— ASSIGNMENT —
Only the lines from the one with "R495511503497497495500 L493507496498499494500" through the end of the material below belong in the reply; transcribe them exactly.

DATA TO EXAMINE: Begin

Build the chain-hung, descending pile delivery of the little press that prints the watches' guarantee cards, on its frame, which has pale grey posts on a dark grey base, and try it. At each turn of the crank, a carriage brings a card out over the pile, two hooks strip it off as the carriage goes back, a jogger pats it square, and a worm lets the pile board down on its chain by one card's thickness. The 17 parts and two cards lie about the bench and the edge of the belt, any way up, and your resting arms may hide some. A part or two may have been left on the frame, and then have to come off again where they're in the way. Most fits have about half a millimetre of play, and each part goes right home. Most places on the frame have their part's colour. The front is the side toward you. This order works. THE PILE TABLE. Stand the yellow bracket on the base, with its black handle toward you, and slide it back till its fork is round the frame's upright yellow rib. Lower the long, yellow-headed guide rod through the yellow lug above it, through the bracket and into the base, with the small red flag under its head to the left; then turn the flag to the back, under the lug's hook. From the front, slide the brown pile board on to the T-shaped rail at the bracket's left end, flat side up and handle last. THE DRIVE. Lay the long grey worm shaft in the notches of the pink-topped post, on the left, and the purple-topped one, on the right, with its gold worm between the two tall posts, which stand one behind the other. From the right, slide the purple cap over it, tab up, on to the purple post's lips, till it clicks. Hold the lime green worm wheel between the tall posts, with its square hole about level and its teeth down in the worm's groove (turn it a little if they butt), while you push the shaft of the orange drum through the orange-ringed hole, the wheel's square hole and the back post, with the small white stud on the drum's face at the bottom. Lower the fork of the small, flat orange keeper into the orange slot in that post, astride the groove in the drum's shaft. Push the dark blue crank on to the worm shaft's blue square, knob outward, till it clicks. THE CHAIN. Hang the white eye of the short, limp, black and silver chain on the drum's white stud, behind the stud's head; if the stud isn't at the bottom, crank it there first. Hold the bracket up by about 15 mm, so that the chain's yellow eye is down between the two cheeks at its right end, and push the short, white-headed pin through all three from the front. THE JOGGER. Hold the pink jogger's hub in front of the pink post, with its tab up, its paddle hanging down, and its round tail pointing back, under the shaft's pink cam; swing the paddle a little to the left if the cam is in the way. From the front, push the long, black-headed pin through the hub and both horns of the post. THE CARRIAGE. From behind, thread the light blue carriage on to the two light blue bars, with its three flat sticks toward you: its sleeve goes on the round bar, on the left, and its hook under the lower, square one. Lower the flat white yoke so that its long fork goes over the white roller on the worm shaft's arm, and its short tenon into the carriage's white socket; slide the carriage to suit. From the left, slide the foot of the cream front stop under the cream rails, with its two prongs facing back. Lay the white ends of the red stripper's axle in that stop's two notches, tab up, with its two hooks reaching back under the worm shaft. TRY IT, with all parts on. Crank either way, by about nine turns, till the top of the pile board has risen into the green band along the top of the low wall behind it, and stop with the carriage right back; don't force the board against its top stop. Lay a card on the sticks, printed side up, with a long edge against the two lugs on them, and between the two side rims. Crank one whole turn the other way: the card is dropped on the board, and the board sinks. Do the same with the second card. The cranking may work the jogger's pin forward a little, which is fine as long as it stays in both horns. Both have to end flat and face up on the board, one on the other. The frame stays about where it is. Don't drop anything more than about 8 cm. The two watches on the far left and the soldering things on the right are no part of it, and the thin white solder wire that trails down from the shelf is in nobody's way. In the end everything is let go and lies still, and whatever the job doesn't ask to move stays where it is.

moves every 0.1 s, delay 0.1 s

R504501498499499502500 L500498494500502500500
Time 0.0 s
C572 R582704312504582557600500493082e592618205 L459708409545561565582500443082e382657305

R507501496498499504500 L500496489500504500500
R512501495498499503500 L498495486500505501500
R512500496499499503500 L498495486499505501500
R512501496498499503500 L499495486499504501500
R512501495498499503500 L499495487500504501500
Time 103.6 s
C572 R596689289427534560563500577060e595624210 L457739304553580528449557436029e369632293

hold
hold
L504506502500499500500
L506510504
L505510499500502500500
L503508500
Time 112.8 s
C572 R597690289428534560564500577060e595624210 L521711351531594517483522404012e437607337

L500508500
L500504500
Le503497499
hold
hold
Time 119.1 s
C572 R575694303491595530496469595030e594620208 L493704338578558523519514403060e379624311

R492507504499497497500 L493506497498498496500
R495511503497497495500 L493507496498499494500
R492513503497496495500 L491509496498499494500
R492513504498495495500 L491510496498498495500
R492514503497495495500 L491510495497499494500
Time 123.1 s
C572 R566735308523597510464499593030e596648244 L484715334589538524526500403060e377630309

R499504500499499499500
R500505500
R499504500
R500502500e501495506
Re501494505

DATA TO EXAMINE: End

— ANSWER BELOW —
R495511503497497495500 L493507496498499494500
R492513503497496495500 L491509496498499494500
R492513504498495495500 L491510496498498495500
R492514503497495495500 L491510495497499494500
Time 123.1 s
C572 R566735308523597510464499593030e596648244 L484715334589538524526500403060e377630309

R499504500499499499500
R500505500
R499504500
R500502500e501495506
Re501494505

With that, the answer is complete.